It is certain that the vitalists view generation as the basic biological phenomenon, for the images it generates and the problems it raises impact all other biological phenomena. A vitalist, I would suggest, is someone who is led to reflect on the nature of life more because of the contemplation of an egg than because of s/he has handled a hoist or a bellows25.

Notice how the above passage moves imperceptibly from the historical (a description of "the vitalists") to the assertive ("a vi-talist is..."), and even to the prescriptive (in his best-known writings on the 'normal and the pathological').

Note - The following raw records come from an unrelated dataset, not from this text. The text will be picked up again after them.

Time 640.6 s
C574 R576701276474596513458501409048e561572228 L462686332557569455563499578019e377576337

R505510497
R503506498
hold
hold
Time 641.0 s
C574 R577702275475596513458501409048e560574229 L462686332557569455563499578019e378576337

Vitalism then has two dimensions in Canguilhem's thought: on the one hand it is heuristic, a claim that living phenomena need to be approached in a certain way in order to be understood; on the other hand, it also possesses a more ontological dimension. Consider his example: vitalism is not like (the theory of) phlogiston or geocentrism. Faced with this 'fact' that vitalism is not like phlogiston, there are two possible responses:

it's not like phlogiston because it's true and thus one's ontology needs to include it (like Driesch's entelechies);

it's not like phlogiston because it has this heuristic value, or explanatory power.

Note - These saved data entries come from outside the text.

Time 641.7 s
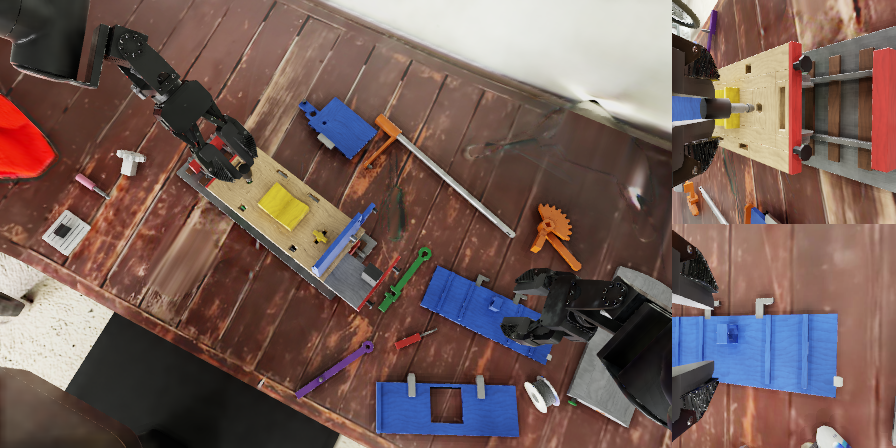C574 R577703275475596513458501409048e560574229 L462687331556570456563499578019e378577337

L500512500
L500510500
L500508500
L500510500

In fact, it's not entirely clear where Canguilhem falls in this divide. However, his comments on vitalism as an "orientation" (what I have called an attitude) tend towards the latter interpretation. Indeed, it is clear that both philosophically and as a historian of science (to reintroduce this naive distinction) he is careful to distinguish his claims from the more inflated ones of substantival vitalism. (I return to the question of whether vitalism is or is not like phlogiston or geocentrism in closing, 'bad science'.)

Canguilhem is careful to distinguish strong metaphysical vitalism à la Driesch from the views (and practices) of the eighteenth-century vitalists. This is the theme of 'biological Newtonianism' (referring to the popularity of Newtonian analogies amongst the vitalists in the eighteenth century, among others):

Eighteenth-century vitalists are [...] not impenitent metaphysicians but rather prudent positivists, which is to say, in that period, Newtonians. Vitalism is first of all the rejection of all metaphysical theories of the essence of life. This why most of the vitalists referred to Newton as the model of a scientist concerned with observation and experiment. [...] Vitalism ultimately means the recognition of life as an original set or realm [ordre] of phenomena, and thus the recognition of the specificity of biological knowledge26.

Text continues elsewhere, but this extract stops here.